To solve this, let's call the amount invested at 4% "x" and the amount invested at 5% "y". According to the problem, we have two equations: 1. \( x + y = 1500 \) (the total investment) 2. \( 0.04x + 0.05y = 67 \) (the total interest earned) From the first equation, we can express \( y \) as \( y = 1500 - x \). Now substitute this into the second equation: \( 0.04x + 0.05(1500 - x) = 67 \) Expanding this gives: \( 0.04x + 75 - 0.05x = 67 \) Combining like terms: \( -0.01x + 75 = 67 \) Now, isolate \( x \): \( -0.01x = 67 - 75 \) \( -0.01x = -8 \) Dividing both sides by -0.01: \( x = 800 \) So, \( \$ 800 \) was invested at \( 4 \% \). Now let's get into some fun facts! Every penny counts! Interest earned on investments can add up over time, and understanding how different rates impact your overall earnings can dramatically change your investment decisions.
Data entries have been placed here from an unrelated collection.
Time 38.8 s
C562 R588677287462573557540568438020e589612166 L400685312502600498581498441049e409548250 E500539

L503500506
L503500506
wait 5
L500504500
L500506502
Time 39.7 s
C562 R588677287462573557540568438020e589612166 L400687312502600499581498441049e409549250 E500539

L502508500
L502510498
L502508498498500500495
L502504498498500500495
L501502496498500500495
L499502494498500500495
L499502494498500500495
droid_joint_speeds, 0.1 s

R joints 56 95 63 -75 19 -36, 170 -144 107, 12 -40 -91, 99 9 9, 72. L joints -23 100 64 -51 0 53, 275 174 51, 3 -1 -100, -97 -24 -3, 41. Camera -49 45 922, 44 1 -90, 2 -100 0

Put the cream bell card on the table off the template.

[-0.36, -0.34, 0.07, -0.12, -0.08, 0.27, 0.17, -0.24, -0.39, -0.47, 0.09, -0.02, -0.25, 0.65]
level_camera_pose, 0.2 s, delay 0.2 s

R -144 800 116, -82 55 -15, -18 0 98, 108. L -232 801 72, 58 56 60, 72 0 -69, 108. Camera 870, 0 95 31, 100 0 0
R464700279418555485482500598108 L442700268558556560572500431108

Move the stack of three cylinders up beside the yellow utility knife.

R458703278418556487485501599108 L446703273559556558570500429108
If you ever find yourself stuck, just remember that a little math can go a long way! Moreover, did you know that Albert Einstein called compound interest the "eighth wonder of the world"? Just imagine how much your \( \$ 800 \) could grow over decades if reinvested rather than just sitting idle in a bank account! So always keep an eye on those interest rates and let your money work for you!